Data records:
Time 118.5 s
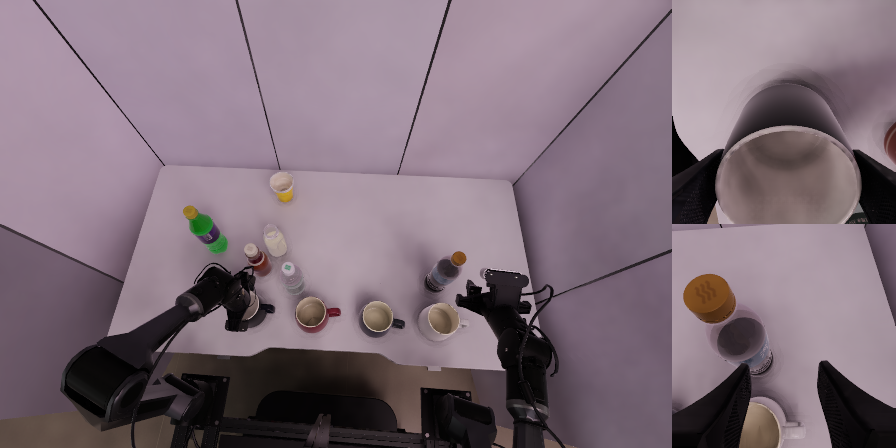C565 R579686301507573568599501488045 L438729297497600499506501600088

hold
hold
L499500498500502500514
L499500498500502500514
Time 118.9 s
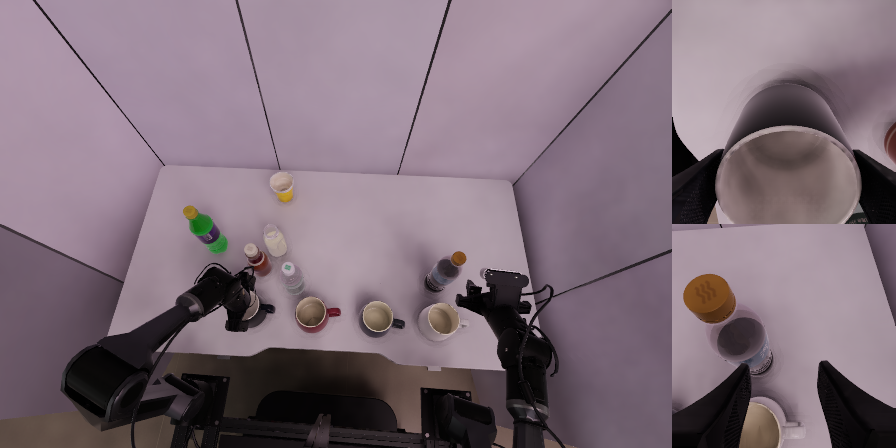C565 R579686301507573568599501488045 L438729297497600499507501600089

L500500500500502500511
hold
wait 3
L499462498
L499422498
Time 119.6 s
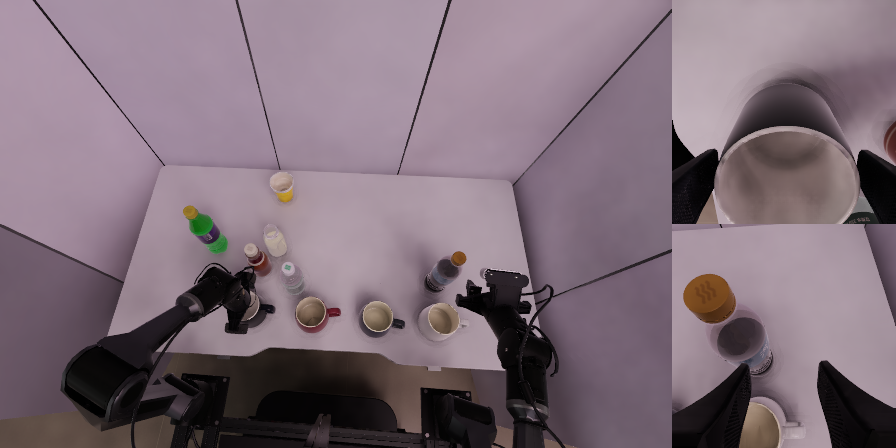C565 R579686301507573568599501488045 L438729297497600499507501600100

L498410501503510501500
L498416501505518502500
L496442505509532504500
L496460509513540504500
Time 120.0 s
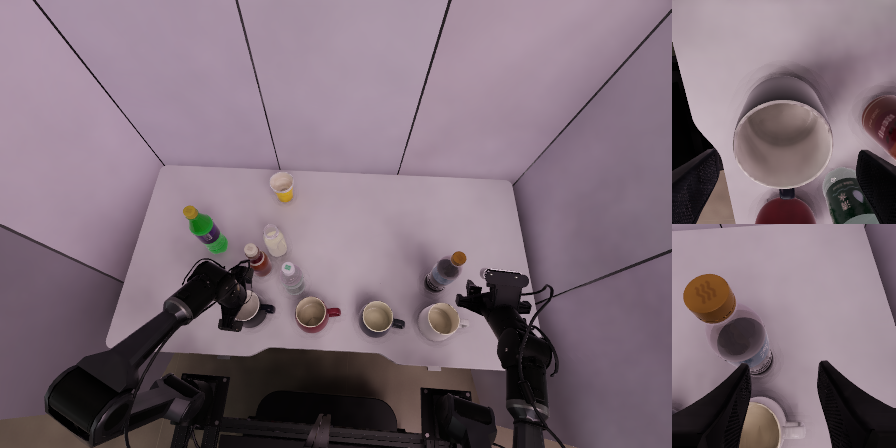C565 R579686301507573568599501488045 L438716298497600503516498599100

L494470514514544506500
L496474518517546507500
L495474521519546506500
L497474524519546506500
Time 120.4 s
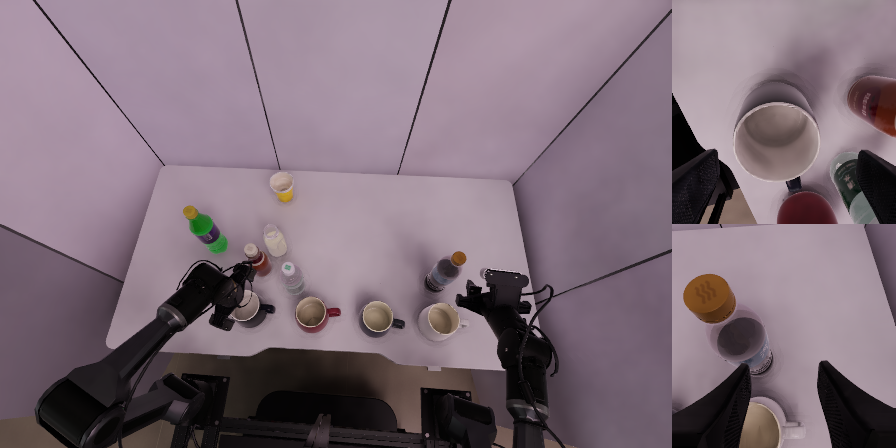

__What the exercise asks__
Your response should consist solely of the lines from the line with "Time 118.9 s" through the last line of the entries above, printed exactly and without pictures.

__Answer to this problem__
Time 118.9 s
C565 R579686301507573568599501488045 L438729297497600499507501600089

L500500500500502500511
hold
wait 3
L499462498
L499422498
Time 119.6 s
C565 R579686301507573568599501488045 L438729297497600499507501600100

L498410501503510501500
L498416501505518502500
L496442505509532504500
L496460509513540504500
Time 120.0 s
C565 R579686301507573568599501488045 L438716298497600503516498599100

L494470514514544506500
L496474518517546507500
L495474521519546506500
L497474524519546506500
Time 120.4 s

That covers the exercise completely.